To sum up, a chunk of the savings has been withdrawn. But I am convinced that this chunk will be returned although I am sure that the time of return will be much longer than the time period of withdrawal. I would be happier if I wasn't right. But, I am afraid that, it will take at least six to 12 months for this chunk to be returned to the banks, although this will depend on what will be happening globally, and in Serbia, in the future.

In a nutshell, [by people withdrawing their savings] Serbia has sawed off the branch it sits on. In order for people to understand the relationship citizens of Serbia have with the banking sector, they need to understand what happened here seven years ago when two-thirds of the bank’s assets were withdrawn. And, as it happens, politicians try to tell citizens that nothing has changed.

But, of course, everything has changed. So, the ownership structure in the banking sector is now different, and not only from the perspective of ownership, but also from the structure of the strategic ownership and the international ownership. Seventy-five per cent of banks here are also found in the European Union. Also, the way banks do business has also changed. Again, in order for foreigners to understand why more savings have been withdrawn in Serbia than in other countries, they have to understand everything these people and this country have gone through.

Q. MINIMUM RESERVE REQUIREMENTS: Is there need for NBS to raise further the mandatory reserves on foreign currency deposits that banks have to maintain in dinars? Has the latest NBS move in this direction yielded enough support for the dinar?

A. Taking into account what is going on at present, all countries in the region are lowering their mandatory reserves requirements. I wouldn’t automatically dismiss that possibility, but given that no one can tell how long the tribulations on the international financial markets and global commerce will go on, I am, even if we were to do something, leaning more towards lowering it nominally and for a longer period of time.
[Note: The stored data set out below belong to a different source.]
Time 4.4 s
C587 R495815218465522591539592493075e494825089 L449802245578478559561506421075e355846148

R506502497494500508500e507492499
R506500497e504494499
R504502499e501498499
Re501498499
Once again, we are nowhere close to considering raising the minimum reserves requirement, but exclusively considering to maybe lower it down the road. But, of course, we need to be very careful if we were to do this. Given what’s been going on in countries in the region, I am quite concerned about the state that some countries in the region find themselves in, compared to two months ago. Even though, looking at our adequacy of capital and liquidity, we are much, much better prepared compared to many countries in the region, once the crisis sets in deeper – despite it being a largely psychological phenomenon. We are very, very concerned that what is going on in the countries in the region will have a spill-over effect in our banking sector.

Q. BALANCE OF PAYMENTS: The IMF has repeatedly said that Serbia needs to expand its export base in order to cut its trade gap that widened 42% year-on-year through September, and hence its current account deficit. Strengthening dinar currency, however, does not stimulate Serbia's exports. Your comment?

A. For some people the dinar has crossed over a certain psychological limit, but even exporters will agree that it’s better for the dinar to remain on a stronger level. If the rate were the only thing factoring in on the exporting base then Serbia would probably over the past 40 years have become a world champion in terms of exports, because in no other country has the local currency fluctuated as significantly as it did in Serbia during the 90s. So, obviously there’s a lot of different things that can and should be done.

I am concerned whether, under the pressure of all these tribulations on the foreign exchange market at present, efficiency will be improved and whether the number of employees will be reduced – as that is the real measure that will improve the efficiency of our commerce and not the rate, which minimally affects one country’s exports.